- Official release poster
- Directed by: Rob Schneider
- Screenplay by: Jamie Lissow; Patricia Maya Schneider;
- Produced by: Rob Schneider; Patricia Schneider;
- Starring: Rob Schneider; Mónica Huarte; Miguel Ángel Muñoz; Jackie Sandler; John Cleese; Miranda Schneider; Gavin Guerrero;
- Cinematography: Massimo Zeri
- Edited by: Paul Buhl
- Music by: John Hunter
- Production companies: Mandalm Pictures; A Pinch & Twist;
- Distributed by: Mill Creek Entertainment
- Release dates: September 27, 2022 (Scottsdale, Arizona); February 3, 2023 (Mexico); September 30, 2023 (United States);
- Running time: 100 minutes
- Country: United States
- Language: English
- Box office: $301,859

= Daddy Daughter Trip =

2022 comedy film

Daddy Daughter Trip is a 2022 American comedy film directed by and starring Rob Schneider and written by Jamie Lissow and Patricia Maya Schneider.
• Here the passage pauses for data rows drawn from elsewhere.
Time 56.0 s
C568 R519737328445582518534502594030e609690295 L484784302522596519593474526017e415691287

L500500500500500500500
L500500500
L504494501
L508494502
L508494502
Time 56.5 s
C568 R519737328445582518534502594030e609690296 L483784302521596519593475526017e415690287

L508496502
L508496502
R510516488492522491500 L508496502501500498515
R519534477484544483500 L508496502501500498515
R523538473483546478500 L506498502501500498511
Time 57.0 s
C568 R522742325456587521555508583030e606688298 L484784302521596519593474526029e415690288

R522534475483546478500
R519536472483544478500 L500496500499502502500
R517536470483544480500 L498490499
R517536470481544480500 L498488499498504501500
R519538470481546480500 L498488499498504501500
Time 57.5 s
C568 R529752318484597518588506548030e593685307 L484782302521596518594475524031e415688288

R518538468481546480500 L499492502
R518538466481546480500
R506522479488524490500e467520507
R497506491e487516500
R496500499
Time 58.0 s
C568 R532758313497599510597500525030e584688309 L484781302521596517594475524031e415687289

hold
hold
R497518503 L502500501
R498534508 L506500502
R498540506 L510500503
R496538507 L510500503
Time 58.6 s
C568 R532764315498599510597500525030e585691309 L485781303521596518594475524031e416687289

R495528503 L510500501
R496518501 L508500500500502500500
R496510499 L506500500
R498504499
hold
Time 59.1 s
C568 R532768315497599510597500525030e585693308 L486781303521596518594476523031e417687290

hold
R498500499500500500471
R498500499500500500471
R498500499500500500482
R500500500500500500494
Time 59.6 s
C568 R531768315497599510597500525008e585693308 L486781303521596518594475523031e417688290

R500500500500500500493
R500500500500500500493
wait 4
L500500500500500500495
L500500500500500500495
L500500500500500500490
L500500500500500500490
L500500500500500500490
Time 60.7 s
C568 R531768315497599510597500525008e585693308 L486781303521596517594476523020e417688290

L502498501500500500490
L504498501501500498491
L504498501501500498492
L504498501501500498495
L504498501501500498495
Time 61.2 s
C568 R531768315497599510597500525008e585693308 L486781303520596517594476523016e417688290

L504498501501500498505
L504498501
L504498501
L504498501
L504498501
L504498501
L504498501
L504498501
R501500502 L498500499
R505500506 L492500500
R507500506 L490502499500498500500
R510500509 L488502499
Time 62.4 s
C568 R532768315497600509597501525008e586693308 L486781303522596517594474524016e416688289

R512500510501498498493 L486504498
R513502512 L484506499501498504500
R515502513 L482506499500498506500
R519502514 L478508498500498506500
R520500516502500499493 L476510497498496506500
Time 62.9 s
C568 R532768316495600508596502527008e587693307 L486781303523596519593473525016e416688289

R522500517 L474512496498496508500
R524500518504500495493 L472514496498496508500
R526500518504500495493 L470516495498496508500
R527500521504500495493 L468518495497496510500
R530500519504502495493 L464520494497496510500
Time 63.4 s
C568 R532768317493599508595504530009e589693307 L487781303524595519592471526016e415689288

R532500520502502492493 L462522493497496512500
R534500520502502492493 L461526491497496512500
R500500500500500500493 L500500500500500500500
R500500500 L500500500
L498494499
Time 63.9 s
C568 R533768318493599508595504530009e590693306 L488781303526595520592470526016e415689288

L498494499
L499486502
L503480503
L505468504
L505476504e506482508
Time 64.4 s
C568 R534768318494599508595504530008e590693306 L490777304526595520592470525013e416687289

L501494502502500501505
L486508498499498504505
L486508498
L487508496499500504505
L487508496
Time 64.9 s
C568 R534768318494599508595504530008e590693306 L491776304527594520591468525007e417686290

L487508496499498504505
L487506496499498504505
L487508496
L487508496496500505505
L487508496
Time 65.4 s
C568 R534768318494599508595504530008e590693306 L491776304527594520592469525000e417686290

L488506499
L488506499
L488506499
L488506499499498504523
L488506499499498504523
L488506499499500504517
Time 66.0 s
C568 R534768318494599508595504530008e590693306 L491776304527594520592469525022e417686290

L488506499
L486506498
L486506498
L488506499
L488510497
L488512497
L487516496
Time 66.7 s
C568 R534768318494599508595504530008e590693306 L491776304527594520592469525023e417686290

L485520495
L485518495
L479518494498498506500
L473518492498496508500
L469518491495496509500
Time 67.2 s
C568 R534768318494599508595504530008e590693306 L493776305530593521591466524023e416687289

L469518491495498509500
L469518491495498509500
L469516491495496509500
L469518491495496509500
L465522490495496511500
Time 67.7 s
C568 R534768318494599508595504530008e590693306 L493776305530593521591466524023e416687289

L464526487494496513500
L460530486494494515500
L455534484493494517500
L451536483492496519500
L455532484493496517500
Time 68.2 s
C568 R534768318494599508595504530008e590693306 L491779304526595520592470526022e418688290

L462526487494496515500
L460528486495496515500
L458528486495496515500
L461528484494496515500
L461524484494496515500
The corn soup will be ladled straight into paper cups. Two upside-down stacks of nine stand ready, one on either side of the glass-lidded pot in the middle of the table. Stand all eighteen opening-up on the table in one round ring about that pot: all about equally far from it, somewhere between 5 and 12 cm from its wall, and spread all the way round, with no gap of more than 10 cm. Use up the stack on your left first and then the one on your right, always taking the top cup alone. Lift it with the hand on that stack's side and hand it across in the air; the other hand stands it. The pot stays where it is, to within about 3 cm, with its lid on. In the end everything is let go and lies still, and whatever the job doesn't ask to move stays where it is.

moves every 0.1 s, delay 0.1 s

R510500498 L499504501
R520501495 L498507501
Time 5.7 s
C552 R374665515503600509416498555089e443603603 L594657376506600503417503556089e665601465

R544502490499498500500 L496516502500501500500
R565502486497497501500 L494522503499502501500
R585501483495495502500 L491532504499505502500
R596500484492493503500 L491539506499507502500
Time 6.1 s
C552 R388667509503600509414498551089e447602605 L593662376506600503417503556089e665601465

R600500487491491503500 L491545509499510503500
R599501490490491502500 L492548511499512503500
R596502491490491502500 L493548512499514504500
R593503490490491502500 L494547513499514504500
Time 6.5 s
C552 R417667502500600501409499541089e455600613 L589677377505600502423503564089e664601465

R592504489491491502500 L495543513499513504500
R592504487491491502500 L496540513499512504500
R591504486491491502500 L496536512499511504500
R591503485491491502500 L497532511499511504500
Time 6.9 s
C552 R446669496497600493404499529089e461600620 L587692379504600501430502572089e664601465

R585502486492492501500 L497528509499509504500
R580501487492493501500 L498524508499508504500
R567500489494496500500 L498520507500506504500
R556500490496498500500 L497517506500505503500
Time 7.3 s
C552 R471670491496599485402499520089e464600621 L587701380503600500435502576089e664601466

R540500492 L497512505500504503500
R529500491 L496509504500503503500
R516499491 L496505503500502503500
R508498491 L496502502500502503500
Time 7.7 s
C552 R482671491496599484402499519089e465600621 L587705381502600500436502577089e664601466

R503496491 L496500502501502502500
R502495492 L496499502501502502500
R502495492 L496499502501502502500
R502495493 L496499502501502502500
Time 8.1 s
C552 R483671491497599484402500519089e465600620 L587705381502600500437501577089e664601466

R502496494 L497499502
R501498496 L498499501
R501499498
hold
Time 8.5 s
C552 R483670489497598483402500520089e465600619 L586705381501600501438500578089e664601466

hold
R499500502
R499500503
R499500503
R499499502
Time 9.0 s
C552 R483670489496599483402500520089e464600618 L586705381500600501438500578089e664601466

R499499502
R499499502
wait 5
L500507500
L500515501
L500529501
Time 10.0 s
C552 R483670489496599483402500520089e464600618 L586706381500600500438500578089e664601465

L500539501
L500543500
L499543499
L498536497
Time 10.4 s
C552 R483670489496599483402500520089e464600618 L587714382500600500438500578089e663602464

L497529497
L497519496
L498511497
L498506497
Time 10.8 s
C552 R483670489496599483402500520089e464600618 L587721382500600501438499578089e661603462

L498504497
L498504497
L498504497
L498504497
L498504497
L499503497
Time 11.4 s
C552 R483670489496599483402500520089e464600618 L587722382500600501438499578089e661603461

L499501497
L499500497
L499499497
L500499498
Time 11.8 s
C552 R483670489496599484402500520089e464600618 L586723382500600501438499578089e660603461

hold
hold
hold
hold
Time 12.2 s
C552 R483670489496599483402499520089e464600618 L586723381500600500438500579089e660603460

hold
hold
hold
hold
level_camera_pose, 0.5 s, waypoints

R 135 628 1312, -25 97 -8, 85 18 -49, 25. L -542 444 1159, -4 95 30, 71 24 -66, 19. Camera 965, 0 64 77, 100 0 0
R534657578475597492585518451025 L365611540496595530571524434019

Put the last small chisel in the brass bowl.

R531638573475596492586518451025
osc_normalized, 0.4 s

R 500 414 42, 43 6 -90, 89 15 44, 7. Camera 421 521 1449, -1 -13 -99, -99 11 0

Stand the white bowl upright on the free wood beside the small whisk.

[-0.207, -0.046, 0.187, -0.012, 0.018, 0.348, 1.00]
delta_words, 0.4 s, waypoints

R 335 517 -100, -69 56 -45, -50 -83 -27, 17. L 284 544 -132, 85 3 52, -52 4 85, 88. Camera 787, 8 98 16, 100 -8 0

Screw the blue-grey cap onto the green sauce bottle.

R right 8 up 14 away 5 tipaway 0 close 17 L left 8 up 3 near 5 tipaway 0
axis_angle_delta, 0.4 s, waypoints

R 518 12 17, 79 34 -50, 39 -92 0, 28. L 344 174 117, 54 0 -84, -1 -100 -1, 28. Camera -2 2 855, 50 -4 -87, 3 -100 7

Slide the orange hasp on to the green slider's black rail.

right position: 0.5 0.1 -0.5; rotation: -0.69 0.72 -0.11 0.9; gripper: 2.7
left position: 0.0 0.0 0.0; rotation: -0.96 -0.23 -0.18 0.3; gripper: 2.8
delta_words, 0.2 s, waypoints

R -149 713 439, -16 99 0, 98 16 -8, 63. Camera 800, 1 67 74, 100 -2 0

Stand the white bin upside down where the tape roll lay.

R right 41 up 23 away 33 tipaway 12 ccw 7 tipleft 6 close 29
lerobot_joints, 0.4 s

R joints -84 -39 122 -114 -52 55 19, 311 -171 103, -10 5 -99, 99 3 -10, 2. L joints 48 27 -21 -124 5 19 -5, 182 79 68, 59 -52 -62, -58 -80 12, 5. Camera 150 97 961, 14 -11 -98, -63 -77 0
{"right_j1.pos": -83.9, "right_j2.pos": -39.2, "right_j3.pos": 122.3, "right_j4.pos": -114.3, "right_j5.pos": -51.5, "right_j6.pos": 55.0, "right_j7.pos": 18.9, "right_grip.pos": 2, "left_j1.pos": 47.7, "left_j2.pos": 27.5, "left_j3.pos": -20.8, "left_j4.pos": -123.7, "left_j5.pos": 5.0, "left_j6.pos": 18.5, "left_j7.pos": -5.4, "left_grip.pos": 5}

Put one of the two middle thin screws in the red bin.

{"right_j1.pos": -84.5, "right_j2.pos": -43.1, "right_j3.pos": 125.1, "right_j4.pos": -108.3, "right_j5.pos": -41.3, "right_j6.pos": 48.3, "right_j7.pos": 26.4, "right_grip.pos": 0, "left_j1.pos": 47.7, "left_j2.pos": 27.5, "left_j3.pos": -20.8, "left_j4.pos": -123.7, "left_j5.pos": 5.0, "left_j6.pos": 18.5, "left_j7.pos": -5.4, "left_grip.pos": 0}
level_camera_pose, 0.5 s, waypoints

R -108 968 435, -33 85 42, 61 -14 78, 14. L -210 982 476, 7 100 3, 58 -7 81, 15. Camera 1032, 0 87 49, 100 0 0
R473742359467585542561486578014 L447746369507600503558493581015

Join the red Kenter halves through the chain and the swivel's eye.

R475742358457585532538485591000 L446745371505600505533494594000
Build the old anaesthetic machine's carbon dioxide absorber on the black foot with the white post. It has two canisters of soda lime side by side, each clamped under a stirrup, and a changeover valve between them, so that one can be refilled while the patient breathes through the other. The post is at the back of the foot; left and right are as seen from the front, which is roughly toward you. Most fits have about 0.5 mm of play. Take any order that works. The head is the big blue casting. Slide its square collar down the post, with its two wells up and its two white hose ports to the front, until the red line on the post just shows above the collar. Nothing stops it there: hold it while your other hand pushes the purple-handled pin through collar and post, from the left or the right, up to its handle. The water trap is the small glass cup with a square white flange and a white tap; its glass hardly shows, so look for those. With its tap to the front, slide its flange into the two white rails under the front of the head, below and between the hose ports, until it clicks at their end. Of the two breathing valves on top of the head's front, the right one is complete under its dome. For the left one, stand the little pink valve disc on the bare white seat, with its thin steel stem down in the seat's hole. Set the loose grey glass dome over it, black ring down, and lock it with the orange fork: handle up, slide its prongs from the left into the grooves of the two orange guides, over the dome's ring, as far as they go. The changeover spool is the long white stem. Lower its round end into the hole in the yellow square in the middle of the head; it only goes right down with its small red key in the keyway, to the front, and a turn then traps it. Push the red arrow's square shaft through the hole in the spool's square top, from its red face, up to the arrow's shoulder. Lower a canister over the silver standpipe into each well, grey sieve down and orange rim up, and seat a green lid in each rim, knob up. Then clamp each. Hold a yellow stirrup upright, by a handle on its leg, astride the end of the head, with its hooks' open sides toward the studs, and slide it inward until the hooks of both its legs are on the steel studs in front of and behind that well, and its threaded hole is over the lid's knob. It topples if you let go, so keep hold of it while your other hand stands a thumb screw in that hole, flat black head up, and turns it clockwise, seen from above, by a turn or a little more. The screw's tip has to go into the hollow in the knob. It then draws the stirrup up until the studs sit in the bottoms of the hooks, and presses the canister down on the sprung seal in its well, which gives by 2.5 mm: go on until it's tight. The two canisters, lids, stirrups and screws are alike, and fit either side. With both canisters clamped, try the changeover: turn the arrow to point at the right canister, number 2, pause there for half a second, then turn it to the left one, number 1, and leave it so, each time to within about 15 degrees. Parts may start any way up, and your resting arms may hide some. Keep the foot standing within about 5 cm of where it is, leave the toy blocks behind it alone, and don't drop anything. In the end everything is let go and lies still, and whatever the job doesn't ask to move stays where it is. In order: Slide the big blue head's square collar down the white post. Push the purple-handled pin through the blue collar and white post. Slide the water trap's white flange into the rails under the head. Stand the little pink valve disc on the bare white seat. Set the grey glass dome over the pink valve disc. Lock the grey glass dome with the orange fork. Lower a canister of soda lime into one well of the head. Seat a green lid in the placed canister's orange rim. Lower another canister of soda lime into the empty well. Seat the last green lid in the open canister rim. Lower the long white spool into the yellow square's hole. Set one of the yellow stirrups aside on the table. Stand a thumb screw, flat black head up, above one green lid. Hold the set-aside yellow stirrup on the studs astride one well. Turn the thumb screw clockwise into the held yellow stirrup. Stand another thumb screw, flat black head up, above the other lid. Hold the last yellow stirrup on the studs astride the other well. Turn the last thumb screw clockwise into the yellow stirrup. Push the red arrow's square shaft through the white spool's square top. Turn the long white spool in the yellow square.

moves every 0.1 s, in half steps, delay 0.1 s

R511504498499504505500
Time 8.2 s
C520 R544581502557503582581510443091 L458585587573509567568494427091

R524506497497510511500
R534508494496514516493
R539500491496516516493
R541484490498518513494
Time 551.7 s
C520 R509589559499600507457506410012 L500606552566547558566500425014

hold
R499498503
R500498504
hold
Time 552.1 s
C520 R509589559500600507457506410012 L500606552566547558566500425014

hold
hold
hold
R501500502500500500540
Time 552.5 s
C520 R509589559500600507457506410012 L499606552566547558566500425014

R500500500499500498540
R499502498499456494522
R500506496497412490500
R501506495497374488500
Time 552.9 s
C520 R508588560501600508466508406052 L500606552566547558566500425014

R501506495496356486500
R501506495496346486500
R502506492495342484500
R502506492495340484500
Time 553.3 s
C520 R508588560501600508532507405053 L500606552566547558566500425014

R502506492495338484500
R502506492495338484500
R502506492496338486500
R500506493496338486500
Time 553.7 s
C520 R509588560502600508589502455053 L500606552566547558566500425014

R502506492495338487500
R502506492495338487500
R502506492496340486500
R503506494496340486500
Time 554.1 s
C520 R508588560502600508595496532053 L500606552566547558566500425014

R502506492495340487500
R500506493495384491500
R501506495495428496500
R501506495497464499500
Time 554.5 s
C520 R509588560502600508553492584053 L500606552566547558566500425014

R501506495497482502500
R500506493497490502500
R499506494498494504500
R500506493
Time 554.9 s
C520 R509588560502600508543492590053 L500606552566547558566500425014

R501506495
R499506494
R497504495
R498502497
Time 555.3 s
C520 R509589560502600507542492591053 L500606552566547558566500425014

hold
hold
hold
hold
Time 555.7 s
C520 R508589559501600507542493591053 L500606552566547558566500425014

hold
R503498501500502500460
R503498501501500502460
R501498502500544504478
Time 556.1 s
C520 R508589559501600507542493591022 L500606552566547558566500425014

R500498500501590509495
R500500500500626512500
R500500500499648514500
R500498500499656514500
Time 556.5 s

The rest of the cast consists of Mónica Huarte, Miguel Ángel Muñoz, Jackie Sandler, John Cleese, and introducing Miranda Schneider and Gavin Guerrero in their film debuts.

==Plot==

A man (Rob Schneider) takes his daughter (Miranda Schneider) on a Spring break road trip as they have various misadventures along the way.

==Cast==
- Rob Schneider as Larry Buble
- Jackie Sandler as Megan Buble
- Mónica Huarte as Fernanda Arechavaleta
- Miguel Ángel Muñoz as Santiago Arachavaleta
- Dana Mini Goodman as Karen
- Miranda Scarlet Schneider as Meara Buble
- Gavin Guerrero as Theo
- John Cleese as Frank
- Patricia Maya Schneider as Jeanine
- Michael Bublé as himself
- Madeline Schneider as Madeline
- Elle King as Female Farmer

==Production==
The film was shot in Arizona. It was announced in July 2021 that filming wrapped.

==Release==
The film had its world premiere at Camelview at Fashion Square in Scottsdale, Arizona on September 27, 2022. The film was released on February 3, 2023, in Mexico. before its release on home media on December 5, 2023, by Mill Creek Entertainment.

===Box office===
As of October 7, 2023, Daddy Daughter Trip grossed $301,859, in Mexico.

==Reception==
Bill Goodykoontz of The Arizona Republic awarded the film one and a half stars and wrote, "Too often the jokes don't land. Neither does the physical comedy. The story doesn't really hold. It's clear that Schneider and his daughter love each other, and this film is a way to express that. But it's a lot to ask of the rest of us to watch it."